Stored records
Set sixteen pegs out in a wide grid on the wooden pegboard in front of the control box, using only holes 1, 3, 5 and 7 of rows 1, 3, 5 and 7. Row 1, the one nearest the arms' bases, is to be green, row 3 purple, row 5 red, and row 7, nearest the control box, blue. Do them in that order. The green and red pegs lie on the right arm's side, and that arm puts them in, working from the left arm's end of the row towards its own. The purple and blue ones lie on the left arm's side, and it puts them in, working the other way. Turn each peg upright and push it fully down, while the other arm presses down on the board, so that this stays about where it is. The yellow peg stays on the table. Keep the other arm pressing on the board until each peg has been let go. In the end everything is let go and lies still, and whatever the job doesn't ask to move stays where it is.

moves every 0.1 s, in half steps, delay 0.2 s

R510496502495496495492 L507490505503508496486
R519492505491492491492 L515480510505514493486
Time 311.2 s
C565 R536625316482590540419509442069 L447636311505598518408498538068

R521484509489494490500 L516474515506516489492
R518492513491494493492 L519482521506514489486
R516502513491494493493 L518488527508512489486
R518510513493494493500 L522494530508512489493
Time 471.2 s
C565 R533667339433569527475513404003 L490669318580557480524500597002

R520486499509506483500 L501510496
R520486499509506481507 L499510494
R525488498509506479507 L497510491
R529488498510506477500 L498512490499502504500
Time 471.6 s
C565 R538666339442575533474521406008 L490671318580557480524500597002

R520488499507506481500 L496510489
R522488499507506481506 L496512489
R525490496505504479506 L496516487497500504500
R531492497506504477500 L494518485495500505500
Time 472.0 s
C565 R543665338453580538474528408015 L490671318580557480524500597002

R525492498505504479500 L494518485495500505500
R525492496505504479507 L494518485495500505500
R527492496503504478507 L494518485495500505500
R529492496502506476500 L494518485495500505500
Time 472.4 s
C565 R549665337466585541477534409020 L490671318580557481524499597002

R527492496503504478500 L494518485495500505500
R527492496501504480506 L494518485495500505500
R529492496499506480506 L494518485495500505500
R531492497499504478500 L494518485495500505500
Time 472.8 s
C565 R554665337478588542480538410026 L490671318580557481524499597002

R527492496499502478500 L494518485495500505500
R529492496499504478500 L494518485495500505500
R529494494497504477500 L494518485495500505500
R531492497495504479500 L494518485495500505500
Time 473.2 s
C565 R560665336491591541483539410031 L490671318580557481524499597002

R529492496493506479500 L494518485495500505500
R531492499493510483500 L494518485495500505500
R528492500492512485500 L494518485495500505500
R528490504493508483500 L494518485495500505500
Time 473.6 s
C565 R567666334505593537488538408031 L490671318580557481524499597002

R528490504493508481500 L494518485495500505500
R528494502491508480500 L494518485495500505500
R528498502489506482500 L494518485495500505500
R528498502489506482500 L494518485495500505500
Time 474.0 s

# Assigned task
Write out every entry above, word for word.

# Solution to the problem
Set sixteen pegs out in a wide grid on the wooden pegboard in front of the control box, using only holes 1, 3, 5 and 7 of rows 1, 3, 5 and 7. Row 1, the one nearest the arms' bases, is to be green, row 3 purple, row 5 red, and row 7, nearest the control box, blue. Do them in that order. The green and red pegs lie on the right arm's side, and that arm puts them in, working from the left arm's end of the row towards its own. The purple and blue ones lie on the left arm's side, and it puts them in, working the other way. Turn each peg upright and push it fully down, while the other arm presses down on the board, so that this stays about where it is. The yellow peg stays on the table. Keep the other arm pressing on the board until each peg has been let go. In the end everything is let go and lies still, and whatever the job doesn't ask to move stays where it is.

moves every 0.1 s, in half steps, delay 0.2 s

R510496502495496495492 L507490505503508496486
R519492505491492491492 L515480510505514493486
Time 311.2 s
C565 R536625316482590540419509442069 L447636311505598518408498538068

R521484509489494490500 L516474515506516489492
R518492513491494493492 L519482521506514489486
R516502513491494493493 L518488527508512489486
R518510513493494493500 L522494530508512489493
Time 471.2 s
C565 R533667339433569527475513404003 L490669318580557480524500597002

R520486499509506483500 L501510496
R520486499509506481507 L499510494
R525488498509506479507 L497510491
R529488498510506477500 L498512490499502504500
Time 471.6 s
C565 R538666339442575533474521406008 L490671318580557480524500597002

R520488499507506481500 L496510489
R522488499507506481506 L496512489
R525490496505504479506 L496516487497500504500
R531492497506504477500 L494518485495500505500
Time 472.0 s
C565 R543665338453580538474528408015 L490671318580557480524500597002

R525492498505504479500 L494518485495500505500
R525492496505504479507 L494518485495500505500
R527492496503504478507 L494518485495500505500
R529492496502506476500 L494518485495500505500
Time 472.4 s
C565 R549665337466585541477534409020 L490671318580557481524499597002

R527492496503504478500 L494518485495500505500
R527492496501504480506 L494518485495500505500
R529492496499506480506 L494518485495500505500
R531492497499504478500 L494518485495500505500
Time 472.8 s
C565 R554665337478588542480538410026 L490671318580557481524499597002

R527492496499502478500 L494518485495500505500
R529492496499504478500 L494518485495500505500
R529494494497504477500 L494518485495500505500
R531492497495504479500 L494518485495500505500
Time 473.2 s
C565 R560665336491591541483539410031 L490671318580557481524499597002

R529492496493506479500 L494518485495500505500
R531492499493510483500 L494518485495500505500
R528492500492512485500 L494518485495500505500
R528490504493508483500 L494518485495500505500
Time 473.6 s
C565 R567666334505593537488538408031 L490671318580557481524499597002

R528490504493508481500 L494518485495500505500
R528494502491508480500 L494518485495500505500
R528498502489506482500 L494518485495500505500
R528498502489506482500 L494518485495500505500
Time 474.0 s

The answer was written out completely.